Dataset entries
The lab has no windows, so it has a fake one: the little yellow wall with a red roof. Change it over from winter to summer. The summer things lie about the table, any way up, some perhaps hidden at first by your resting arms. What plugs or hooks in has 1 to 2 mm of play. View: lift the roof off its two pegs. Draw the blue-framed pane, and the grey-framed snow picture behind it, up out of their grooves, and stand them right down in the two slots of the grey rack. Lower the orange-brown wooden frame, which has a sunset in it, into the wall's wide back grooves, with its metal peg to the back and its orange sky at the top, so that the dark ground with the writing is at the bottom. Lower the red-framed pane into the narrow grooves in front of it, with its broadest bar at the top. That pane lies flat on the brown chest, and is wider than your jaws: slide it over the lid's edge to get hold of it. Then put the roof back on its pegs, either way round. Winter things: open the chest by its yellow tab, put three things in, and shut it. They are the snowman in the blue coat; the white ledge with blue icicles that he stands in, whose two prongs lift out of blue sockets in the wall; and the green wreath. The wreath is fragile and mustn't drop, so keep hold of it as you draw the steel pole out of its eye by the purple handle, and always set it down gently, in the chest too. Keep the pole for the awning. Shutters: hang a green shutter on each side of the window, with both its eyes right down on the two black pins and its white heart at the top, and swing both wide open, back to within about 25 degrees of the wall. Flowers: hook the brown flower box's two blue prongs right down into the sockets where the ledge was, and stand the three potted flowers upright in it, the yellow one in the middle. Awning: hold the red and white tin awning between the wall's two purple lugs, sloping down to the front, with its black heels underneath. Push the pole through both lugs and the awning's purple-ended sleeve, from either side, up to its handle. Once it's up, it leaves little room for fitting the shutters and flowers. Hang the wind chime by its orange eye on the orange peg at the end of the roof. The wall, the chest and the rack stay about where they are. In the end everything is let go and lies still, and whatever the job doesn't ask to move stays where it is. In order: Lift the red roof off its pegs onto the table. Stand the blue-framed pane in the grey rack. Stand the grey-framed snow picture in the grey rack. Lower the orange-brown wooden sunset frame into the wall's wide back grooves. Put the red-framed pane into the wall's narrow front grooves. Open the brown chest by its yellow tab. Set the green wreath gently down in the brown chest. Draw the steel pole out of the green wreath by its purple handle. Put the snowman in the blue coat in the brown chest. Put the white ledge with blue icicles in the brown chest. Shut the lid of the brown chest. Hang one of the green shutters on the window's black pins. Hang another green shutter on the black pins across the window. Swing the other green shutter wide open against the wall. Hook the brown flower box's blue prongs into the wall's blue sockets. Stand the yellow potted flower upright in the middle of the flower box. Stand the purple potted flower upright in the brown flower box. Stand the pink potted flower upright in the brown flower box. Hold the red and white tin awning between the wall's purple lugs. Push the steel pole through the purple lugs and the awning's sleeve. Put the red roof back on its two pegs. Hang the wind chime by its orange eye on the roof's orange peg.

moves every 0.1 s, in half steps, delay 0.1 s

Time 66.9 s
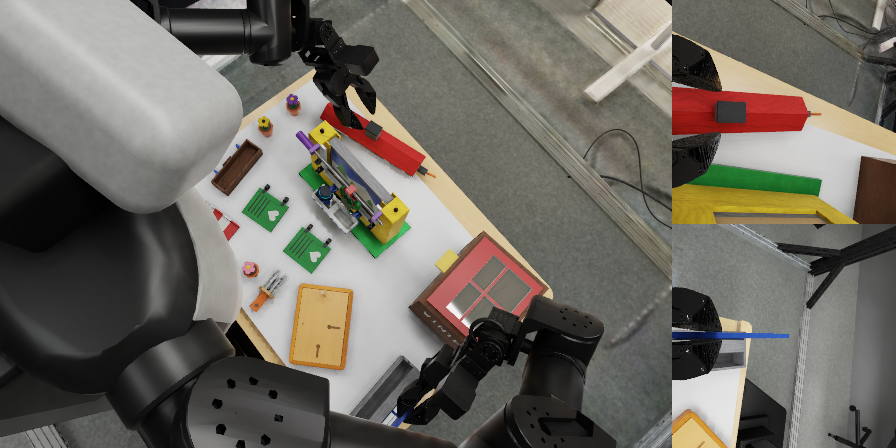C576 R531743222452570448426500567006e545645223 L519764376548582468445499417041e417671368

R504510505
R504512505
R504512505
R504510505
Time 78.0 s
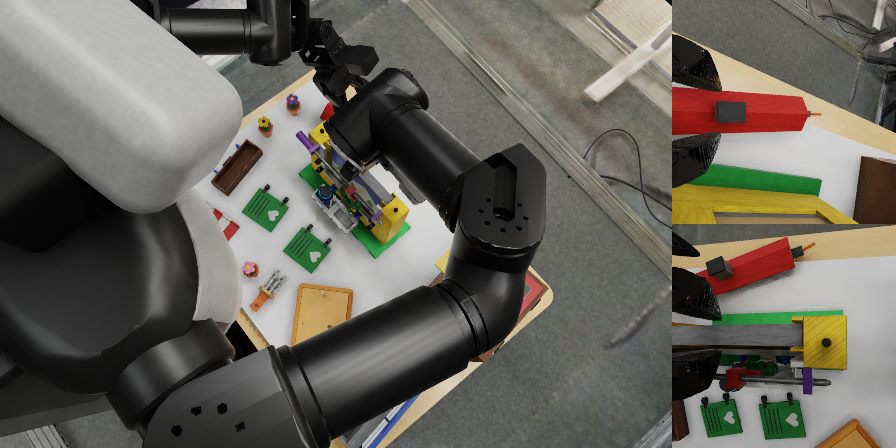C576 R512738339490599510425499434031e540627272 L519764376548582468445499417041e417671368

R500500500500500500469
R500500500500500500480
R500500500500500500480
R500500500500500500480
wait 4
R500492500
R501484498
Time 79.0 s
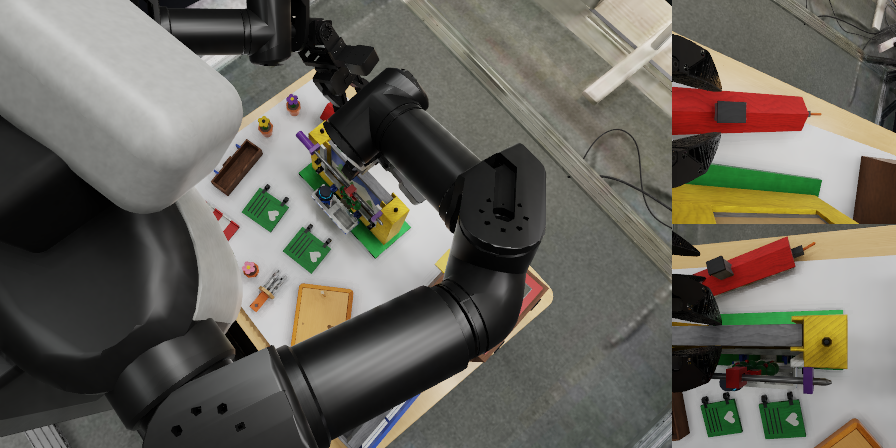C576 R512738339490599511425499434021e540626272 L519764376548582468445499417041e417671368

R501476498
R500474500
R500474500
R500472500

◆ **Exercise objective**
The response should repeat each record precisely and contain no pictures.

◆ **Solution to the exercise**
The lab has no windows, so it has a fake one: the little yellow wall with a red roof. Change it over from winter to summer. The summer things lie about the table, any way up, some perhaps hidden at first by your resting arms. What plugs or hooks in has 1 to 2 mm of play. View: lift the roof off its two pegs. Draw the blue-framed pane, and the grey-framed snow picture behind it, up out of their grooves, and stand them right down in the two slots of the grey rack. Lower the orange-brown wooden frame, which has a sunset in it, into the wall's wide back grooves, with its metal peg to the back and its orange sky at the top, so that the dark ground with the writing is at the bottom. Lower the red-framed pane into the narrow grooves in front of it, with its broadest bar at the top. That pane lies flat on the brown chest, and is wider than your jaws: slide it over the lid's edge to get hold of it. Then put the roof back on its pegs, either way round. Winter things: open the chest by its yellow tab, put three things in, and shut it. They are the snowman in the blue coat; the white ledge with blue icicles that he stands in, whose two prongs lift out of blue sockets in the wall; and the green wreath. The wreath is fragile and mustn't drop, so keep hold of it as you draw the steel pole out of its eye by the purple handle, and always set it down gently, in the chest too. Keep the pole for the awning. Shutters: hang a green shutter on each side of the window, with both its eyes right down on the two black pins and its white heart at the top, and swing both wide open, back to within about 25 degrees of the wall. Flowers: hook the brown flower box's two blue prongs right down into the sockets where the ledge was, and stand the three potted flowers upright in it, the yellow one in the middle. Awning: hold the red and white tin awning between the wall's two purple lugs, sloping down to the front, with its black heels underneath. Push the pole through both lugs and the awning's purple-ended sleeve, from either side, up to its handle. Once it's up, it leaves little room for fitting the shutters and flowers. Hang the wind chime by its orange eye on the orange peg at the end of the roof. The wall, the chest and the rack stay about where they are. In the end everything is let go and lies still, and whatever the job doesn't ask to move stays where it is. In order: Lift the red roof off its pegs onto the table. Stand the blue-framed pane in the grey rack. Stand the grey-framed snow picture in the grey rack. Lower the orange-brown wooden sunset frame into the wall's wide back grooves. Put the red-framed pane into the wall's narrow front grooves. Open the brown chest by its yellow tab. Set the green wreath gently down in the brown chest. Draw the steel pole out of the green wreath by its purple handle. Put the snowman in the blue coat in the brown chest. Put the white ledge with blue icicles in the brown chest. Shut the lid of the brown chest. Hang one of the green shutters on the window's black pins. Hang another green shutter on the black pins across the window. Swing the other green shutter wide open against the wall. Hook the brown flower box's blue prongs into the wall's blue sockets. Stand the yellow potted flower upright in the middle of the flower box. Stand the purple potted flower upright in the brown flower box. Stand the pink potted flower upright in the brown flower box. Hold the red and white tin awning between the wall's purple lugs. Push the steel pole through the purple lugs and the awning's sleeve. Put the red roof back on its two pegs. Hang the wind chime by its orange eye on the roof's orange peg.

moves every 0.1 s, in half steps, delay 0.1 s

Time 66.9 s
C576 R531743222452570448426500567006e545645223 L519764376548582468445499417041e417671368

R504510505
R504512505
R504512505
R504510505
Time 78.0 s
C576 R512738339490599510425499434031e540627272 L519764376548582468445499417041e417671368

R500500500500500500469
R500500500500500500480
R500500500500500500480
R500500500500500500480
wait 4
R500492500
R501484498
Time 79.0 s
C576 R512738339490599511425499434021e540626272 L519764376548582468445499417041e417671368

R501476498
R500474500
R500474500
R500472500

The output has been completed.